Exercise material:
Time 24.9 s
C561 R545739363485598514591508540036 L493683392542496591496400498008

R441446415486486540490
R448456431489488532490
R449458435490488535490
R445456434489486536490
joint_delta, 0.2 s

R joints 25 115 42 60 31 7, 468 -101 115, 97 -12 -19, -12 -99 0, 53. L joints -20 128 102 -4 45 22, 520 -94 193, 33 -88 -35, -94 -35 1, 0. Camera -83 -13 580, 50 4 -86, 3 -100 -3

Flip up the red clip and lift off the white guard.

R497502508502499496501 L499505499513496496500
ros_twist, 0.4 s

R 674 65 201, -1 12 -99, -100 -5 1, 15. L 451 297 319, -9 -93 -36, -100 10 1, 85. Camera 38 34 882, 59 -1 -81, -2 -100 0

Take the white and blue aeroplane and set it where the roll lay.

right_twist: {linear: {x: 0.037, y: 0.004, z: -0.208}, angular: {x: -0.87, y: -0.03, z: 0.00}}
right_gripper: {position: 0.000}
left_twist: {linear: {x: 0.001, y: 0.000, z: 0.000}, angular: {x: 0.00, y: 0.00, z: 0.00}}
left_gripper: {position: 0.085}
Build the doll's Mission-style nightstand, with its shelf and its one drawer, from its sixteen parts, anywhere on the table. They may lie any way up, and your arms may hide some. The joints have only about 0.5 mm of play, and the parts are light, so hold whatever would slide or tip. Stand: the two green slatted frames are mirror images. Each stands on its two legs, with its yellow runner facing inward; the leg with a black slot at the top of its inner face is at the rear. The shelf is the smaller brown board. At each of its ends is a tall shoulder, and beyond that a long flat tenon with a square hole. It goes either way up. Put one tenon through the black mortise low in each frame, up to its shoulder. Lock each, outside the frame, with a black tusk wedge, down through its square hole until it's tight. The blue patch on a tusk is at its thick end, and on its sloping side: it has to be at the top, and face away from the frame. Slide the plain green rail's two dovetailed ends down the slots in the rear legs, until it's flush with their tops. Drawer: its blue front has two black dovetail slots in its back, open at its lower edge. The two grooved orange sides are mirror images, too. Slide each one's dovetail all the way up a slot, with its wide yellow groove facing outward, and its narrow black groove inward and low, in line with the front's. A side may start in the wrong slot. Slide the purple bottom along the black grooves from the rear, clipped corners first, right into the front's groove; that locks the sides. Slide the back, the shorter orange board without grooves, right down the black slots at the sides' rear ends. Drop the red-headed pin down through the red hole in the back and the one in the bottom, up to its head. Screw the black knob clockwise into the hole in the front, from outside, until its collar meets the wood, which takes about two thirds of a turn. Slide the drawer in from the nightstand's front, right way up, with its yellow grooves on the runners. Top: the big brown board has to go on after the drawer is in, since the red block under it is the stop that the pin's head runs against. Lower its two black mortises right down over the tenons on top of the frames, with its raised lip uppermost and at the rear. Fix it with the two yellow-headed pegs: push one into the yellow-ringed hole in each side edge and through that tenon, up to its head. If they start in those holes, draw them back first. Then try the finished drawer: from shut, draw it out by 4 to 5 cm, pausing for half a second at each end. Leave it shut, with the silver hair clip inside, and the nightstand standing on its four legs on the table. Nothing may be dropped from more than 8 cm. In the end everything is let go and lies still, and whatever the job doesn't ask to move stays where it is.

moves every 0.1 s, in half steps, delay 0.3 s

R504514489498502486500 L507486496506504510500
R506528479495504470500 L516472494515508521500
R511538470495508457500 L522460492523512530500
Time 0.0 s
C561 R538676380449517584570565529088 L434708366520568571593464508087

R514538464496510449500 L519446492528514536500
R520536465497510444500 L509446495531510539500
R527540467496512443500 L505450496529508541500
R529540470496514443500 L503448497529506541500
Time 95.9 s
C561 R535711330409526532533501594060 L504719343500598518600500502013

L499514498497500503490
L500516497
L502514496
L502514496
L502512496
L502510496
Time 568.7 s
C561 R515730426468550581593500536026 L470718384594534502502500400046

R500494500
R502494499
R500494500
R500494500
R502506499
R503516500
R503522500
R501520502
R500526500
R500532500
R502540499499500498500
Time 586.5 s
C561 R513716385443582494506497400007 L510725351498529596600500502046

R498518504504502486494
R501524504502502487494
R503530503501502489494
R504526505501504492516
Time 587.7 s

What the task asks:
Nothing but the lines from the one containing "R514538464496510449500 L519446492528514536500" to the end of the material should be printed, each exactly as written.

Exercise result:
R514538464496510449500 L519446492528514536500
R520536465497510444500 L509446495531510539500
R527540467496512443500 L505450496529508541500
R529540470496514443500 L503448497529506541500
Time 95.9 s
C561 R535711330409526532533501594060 L504719343500598518600500502013

L499514498497500503490
L500516497
L502514496
L502514496
L502512496
L502510496
Time 568.7 s
C561 R515730426468550581593500536026 L470718384594534502502500400046

R500494500
R502494499
R500494500
R500494500
R502506499
R503516500
R503522500
R501520502
R500526500
R500532500
R502540499499500498500
Time 586.5 s
C561 R513716385443582494506497400007 L510725351498529596600500502046

R498518504504502486494
R501524504502502487494
R503530503501502489494
R504526505501504492516
Time 587.7 s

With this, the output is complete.